Granted, the current portfolio of development tools – such as the Bazaar/Launchpad combination used to construct Drizzle – permit levels of experimentation and fragmentation that would have derailed more centrally managed codebases in the past. Allow further that this level of experimentation can be enormously beneficial, much as evolution uses proliferation and specialization as a means of natural selection.
Still, it will be interesting to see whether or not the Drizzle community can sustain a relatively diffuse level of development, if projects multiply and diverge at a rate faster than the core development community can adapt to.
The core hardware assumptions for Drizzle are both aggressive and not. In no particular order, a few of the baseline assumptions:
- N > 1
I don’t have much to say about the 64 bit assumption except to say that I agree, and likewise designing towards multi-core seems like a no-brainer given that the laptop I’m writing this from has two, though the point about thinking bigger is well taken:
Right now adoption is at the 16 core point, which means that if you are developing software today, you need to be thinking about multiples of 16. I keep asking myself “how will this work with 256 cores”.
Regarding the SSDs, this is the Drizzle view:
SSD is here, but it is not here in the sizes needed. What I expect us to do is make use of SSD as a secondary cache, and not look at it as the primary at rest storage. I see a lot of databases sitting in the 20gig to 100gig range. The Library of Congress is 26 terabytes. I expect more scale up so systems will be growing faster in size. SSD is the new hard drive, and fixed disks are tape.
Again, not much to question here, but I wonder if there aren’t opportunities to leverage Flash drives more directly in conjunction with other media as the Fishworks guys are doing with their hybrid storage pools (see Mike Shapiro and I discussing that here – just ignore the buses going by). Storage infrastructure is intrinsically different than database infrastructure, it’s true, but the opportunity to pool different storage media using a ZFS like-filesystem to maximize collective performance might still be relevant even with the higher I/O needs.
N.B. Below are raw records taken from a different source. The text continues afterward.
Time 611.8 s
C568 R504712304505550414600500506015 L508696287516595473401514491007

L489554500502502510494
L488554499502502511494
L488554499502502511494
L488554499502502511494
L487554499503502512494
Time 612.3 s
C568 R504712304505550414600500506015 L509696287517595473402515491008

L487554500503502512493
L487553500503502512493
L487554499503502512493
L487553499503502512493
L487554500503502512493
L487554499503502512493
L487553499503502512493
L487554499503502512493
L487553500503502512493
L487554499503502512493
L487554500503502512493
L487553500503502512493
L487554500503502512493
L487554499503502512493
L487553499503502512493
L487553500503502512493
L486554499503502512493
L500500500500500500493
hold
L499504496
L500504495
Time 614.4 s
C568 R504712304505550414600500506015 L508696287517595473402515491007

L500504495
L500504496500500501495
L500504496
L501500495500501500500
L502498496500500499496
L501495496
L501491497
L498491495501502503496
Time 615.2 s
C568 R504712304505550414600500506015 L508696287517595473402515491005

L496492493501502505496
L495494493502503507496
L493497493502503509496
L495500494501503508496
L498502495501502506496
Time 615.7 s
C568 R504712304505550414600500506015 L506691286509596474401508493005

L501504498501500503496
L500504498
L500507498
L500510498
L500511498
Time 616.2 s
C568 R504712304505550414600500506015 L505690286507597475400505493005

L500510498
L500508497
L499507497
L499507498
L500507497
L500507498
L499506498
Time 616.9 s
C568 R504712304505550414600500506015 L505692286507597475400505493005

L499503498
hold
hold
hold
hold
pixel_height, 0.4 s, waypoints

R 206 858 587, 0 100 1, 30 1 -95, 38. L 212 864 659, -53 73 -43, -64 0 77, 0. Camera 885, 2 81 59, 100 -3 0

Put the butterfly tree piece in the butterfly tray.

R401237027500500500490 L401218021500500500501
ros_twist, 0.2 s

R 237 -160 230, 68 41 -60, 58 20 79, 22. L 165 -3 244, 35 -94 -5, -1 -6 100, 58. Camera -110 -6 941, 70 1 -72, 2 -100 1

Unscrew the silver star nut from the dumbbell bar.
Last on the hardware side is this: “I do not assume Drizzle will live on a single machine.” I’m assuming Joe Gregorio agrees; I know I do.
Storage Engine Implications
When it’s not rethinking the featureset, the design assumptions, or the development model, Drizzle is also triggering a reappraisal of the various storage engine options. The verdict? Of a short list of Innodb, Maria, Falcon, and PBXT, source trees will be built around only PBXT and Innodb. For now, anyway.
Disclosure: Sun is a RedMonk customer, as was MySQL prior to their acquisition.